Flavonoids have many beneficial properties, such as antioxidant, free radical scavenging, hepatoprotective, cardioprotective, anti-inflammatory, immunomodulatory, antiangiogenic, antiviral, anticancer activities, and antidepressant-like effects [82,89-91]. Various flavonoids (vitexin, and baicalin) and other phytochemical compounds such as curcumin (diarylheptanoid), lycopene(carotene), and ginsenoside(triterpenes), have neuroprotective effects against ischemic-induced injury [92]. Moreover, flavonoids can modulate several key mitochondrial enzymatic pathways [93]. Redox potentials associated with flavonoids' chemical structure allow these compounds to thermodynamically scavenge ROS, including hydroxyl, superoxide, alkoxyl, alkyl-peroxyl, and nitric oxide radicals [94]. On the other hand, the oxidized reactive byproducts of the redox and scavenging mechanisms of flavonoids chemically destabilize these compounds [95]. Notably, the redox properties of flavonoids vary with the cellular conditions, dosage, treatment time, experimental model, tumorigenic state, and other factors. Under specific cellular conditions such as the occurrence of environmental factors or stressors, the antioxidants can act also as prooxidants. The pro-oxidant activity of flavonoids,e.g., luteolin and fisetin, can be characterized by the ability to undergo autoxidation catalyzed by the transition metals to produce superoxide anions [96,97]. For the determination of prooxidant status is important to evaluate various reductant-oxidant markers such as glutathione(GSH) to GSSG, NADPH to NAPD-, and NADH to NAD-[98]. Prooxidant properties of flavonoids can cause oxidative damage through reactions with different biomolecules, such as lipids, proteins, and DNA [99,100].

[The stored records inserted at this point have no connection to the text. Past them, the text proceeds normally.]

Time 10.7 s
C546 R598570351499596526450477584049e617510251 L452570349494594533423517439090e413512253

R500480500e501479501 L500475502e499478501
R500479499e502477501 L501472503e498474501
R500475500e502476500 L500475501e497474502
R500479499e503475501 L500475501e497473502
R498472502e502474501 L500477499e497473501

Flavonoids generally exhibit low oral bioavailability due to their poor aqueous solubility. The composition of their sources can also affect their bioavailability. Therefore, the gut microbiome is crucial for the absorption and metabolism of flavonoids [101]. Anthocyanidins and pro-anthocyanidins have the lowest bioavailability, while quercetin glucosides, catechin, flavanones, isoflavones, and gallic acid have the highest one [102]. This is the issue that has to be considered from a biotechnological point of view for increasing their bioavailability and facilitating clinical implementation.

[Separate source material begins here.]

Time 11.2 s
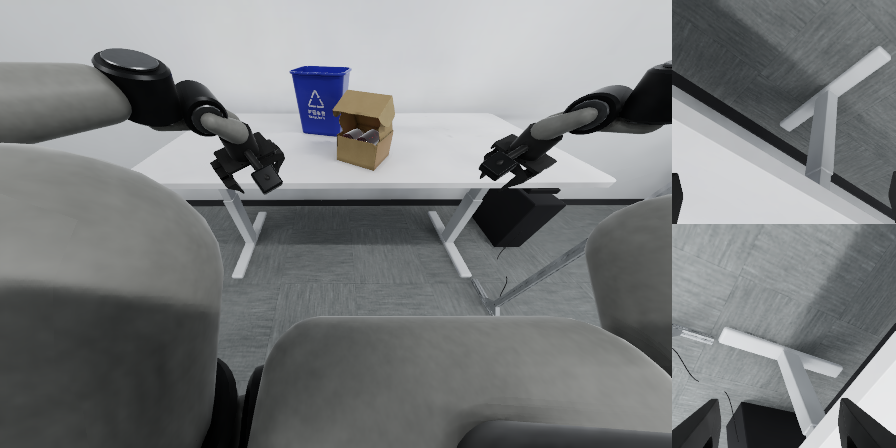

Flavonoids provide a valuable contribution to the framework of 3 PM. The role of 3 PM is to introduce predictive analytical approaches by cost-effective targeted prevention and personalization of medical services. Predispositions and early diagnostics, targeting high-risk individuals, individualized patient profiling, and patient stratification could significantly improve the therapeutic strategies for various diseases [12]. Despite the above-mentioned limitations, flavonoids represent environmentally friendly and cost-effective substances with minimal side effects during long-term administration. Health beneficial effects of flavonoids are promising for 3 PM concepts including predictive approaches, targeted prevention, and personalization of medical services, that can positively influence preventive and therapeutic strategies, eg., anti-cancer effects of flavonoids that can inhibit the initiation of metastasis and their spread in high-risk individuals [86].